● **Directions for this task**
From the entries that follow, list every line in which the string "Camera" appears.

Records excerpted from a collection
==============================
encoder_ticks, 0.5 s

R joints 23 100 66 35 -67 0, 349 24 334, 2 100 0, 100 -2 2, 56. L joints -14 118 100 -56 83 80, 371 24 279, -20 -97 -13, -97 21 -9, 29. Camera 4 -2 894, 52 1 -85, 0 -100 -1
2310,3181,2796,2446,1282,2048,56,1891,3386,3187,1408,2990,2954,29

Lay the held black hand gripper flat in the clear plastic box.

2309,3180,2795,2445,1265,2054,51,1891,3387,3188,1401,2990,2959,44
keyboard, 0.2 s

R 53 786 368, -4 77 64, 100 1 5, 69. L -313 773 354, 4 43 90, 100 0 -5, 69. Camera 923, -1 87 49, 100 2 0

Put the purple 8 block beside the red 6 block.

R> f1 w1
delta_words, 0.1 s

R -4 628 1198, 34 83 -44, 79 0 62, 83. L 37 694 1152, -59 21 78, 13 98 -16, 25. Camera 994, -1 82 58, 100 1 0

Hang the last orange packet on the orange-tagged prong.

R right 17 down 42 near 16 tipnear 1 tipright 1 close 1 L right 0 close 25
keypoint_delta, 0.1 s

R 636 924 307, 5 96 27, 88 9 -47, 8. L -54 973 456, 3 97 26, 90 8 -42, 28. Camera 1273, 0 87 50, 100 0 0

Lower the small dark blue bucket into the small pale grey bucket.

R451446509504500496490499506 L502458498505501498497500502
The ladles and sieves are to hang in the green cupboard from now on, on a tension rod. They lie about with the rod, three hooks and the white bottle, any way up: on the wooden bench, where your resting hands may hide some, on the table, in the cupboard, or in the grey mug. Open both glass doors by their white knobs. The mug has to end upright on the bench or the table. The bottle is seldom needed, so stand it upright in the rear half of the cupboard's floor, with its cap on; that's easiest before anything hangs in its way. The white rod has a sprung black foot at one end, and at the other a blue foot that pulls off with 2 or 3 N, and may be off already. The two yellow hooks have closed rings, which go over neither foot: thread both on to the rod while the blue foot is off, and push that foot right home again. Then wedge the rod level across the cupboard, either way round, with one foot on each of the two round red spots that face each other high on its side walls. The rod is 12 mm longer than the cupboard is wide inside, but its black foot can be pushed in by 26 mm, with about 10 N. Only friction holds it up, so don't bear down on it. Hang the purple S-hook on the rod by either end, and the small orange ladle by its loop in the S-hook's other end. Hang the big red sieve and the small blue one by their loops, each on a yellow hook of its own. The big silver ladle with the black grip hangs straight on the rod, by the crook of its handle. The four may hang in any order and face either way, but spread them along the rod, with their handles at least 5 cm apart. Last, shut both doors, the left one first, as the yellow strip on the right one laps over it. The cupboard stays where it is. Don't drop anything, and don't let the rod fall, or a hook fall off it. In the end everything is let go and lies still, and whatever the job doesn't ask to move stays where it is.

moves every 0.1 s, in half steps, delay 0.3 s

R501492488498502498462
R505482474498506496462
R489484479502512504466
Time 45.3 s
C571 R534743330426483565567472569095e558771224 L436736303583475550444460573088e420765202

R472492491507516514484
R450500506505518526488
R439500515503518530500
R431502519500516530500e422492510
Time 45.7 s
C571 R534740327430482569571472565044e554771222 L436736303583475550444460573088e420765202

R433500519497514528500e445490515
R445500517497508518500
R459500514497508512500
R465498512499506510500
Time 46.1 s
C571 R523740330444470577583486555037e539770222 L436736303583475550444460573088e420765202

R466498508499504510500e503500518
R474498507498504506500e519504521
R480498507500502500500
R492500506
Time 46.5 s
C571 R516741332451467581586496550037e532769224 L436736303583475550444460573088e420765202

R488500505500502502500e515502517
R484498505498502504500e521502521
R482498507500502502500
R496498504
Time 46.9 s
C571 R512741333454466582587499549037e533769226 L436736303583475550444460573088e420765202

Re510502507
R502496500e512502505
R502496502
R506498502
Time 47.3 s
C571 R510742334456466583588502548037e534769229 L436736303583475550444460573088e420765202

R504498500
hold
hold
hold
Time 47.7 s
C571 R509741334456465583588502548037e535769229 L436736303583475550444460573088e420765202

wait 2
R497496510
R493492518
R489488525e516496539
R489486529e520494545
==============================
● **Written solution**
R joints 23 100 66 35 -67 0, 349 24 334, 2 100 0, 100 -2 2, 56. L joints -14 118 100 -56 83 80, 371 24 279, -20 -97 -13, -97 21 -9, 29. Camera 4 -2 894, 52 1 -85, 0 -100 -1
R 53 786 368, -4 77 64, 100 1 5, 69. L -313 773 354, 4 43 90, 100 0 -5, 69. Camera 923, -1 87 49, 100 2 0
R -4 628 1198, 34 83 -44, 79 0 62, 83. L 37 694 1152, -59 21 78, 13 98 -16, 25. Camera 994, -1 82 58, 100 1 0
R 636 924 307, 5 96 27, 88 9 -47, 8. L -54 973 456, 3 97 26, 90 8 -42, 28. Camera 1273, 0 87 50, 100 0 0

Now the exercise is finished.